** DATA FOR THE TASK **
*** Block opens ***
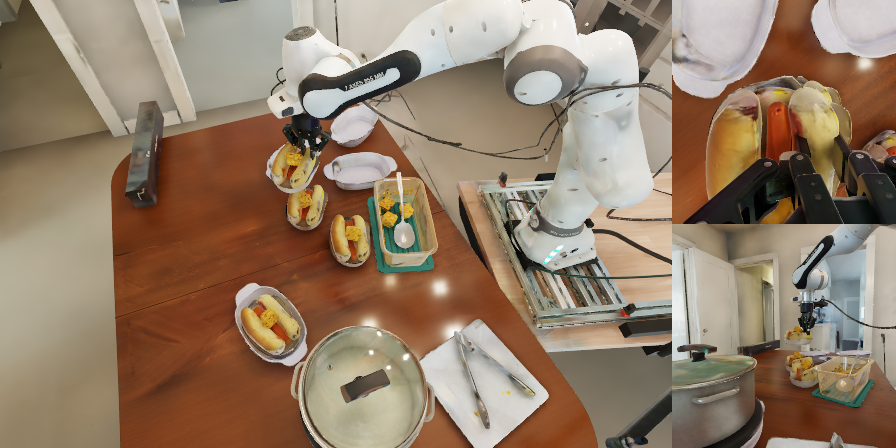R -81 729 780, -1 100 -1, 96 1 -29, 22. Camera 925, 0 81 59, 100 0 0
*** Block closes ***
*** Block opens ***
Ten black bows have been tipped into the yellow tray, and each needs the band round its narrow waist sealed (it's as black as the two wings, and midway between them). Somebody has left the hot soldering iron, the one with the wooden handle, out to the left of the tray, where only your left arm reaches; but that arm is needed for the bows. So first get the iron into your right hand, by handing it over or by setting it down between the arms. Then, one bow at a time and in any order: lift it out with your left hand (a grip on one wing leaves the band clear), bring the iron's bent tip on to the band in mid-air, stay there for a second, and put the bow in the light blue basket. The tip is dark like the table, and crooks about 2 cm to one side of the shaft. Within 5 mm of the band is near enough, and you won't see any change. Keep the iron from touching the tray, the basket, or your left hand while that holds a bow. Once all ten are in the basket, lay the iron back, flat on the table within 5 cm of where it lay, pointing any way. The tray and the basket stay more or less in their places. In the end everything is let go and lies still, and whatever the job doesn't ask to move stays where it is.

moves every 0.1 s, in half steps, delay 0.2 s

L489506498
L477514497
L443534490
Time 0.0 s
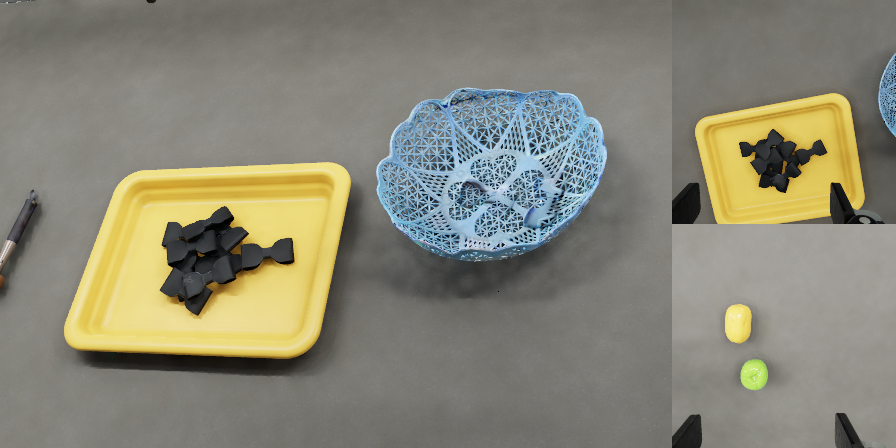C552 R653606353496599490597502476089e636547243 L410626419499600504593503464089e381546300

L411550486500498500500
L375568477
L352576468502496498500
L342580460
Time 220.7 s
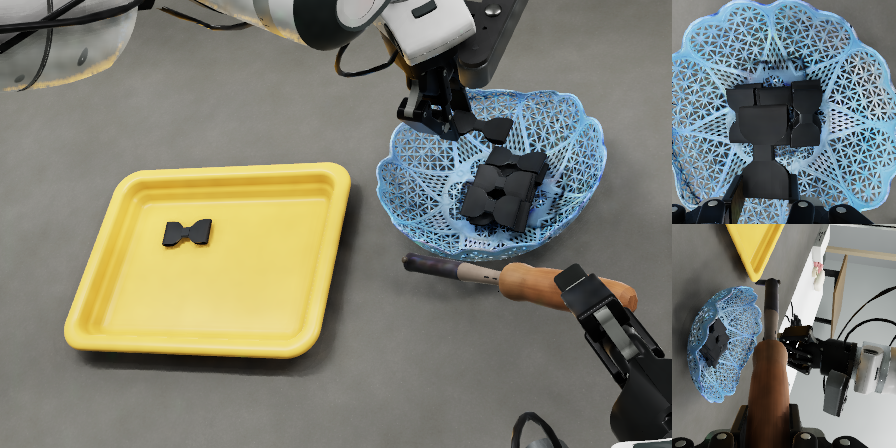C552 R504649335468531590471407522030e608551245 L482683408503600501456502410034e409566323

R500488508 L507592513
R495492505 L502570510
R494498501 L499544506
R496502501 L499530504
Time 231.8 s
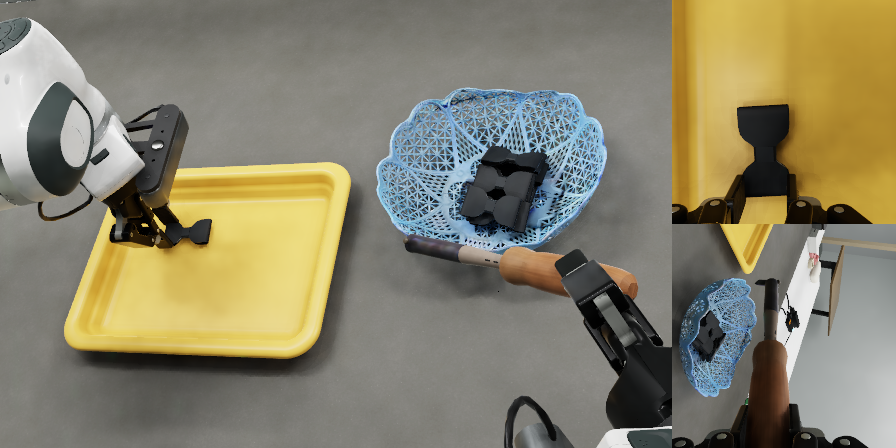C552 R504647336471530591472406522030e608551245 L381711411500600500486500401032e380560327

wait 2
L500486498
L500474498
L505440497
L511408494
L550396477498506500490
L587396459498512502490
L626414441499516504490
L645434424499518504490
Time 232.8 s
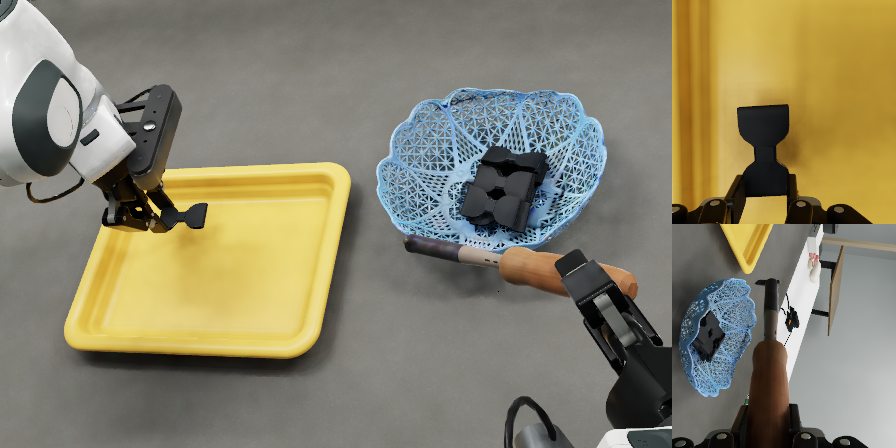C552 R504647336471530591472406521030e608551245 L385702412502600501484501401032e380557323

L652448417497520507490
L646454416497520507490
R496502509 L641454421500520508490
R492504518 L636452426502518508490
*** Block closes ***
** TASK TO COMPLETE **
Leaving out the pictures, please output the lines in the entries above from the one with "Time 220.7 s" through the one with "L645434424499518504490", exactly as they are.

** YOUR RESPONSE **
Time 220.7 s
C552 R504649335468531590471407522030e608551245 L482683408503600501456502410034e409566323

R500488508 L507592513
R495492505 L502570510
R494498501 L499544506
R496502501 L499530504
Time 231.8 s
C552 R504647336471530591472406522030e608551245 L381711411500600500486500401032e380560327

wait 2
L500486498
L500474498
L505440497
L511408494
L550396477498506500490
L587396459498512502490
L626414441499516504490
L645434424499518504490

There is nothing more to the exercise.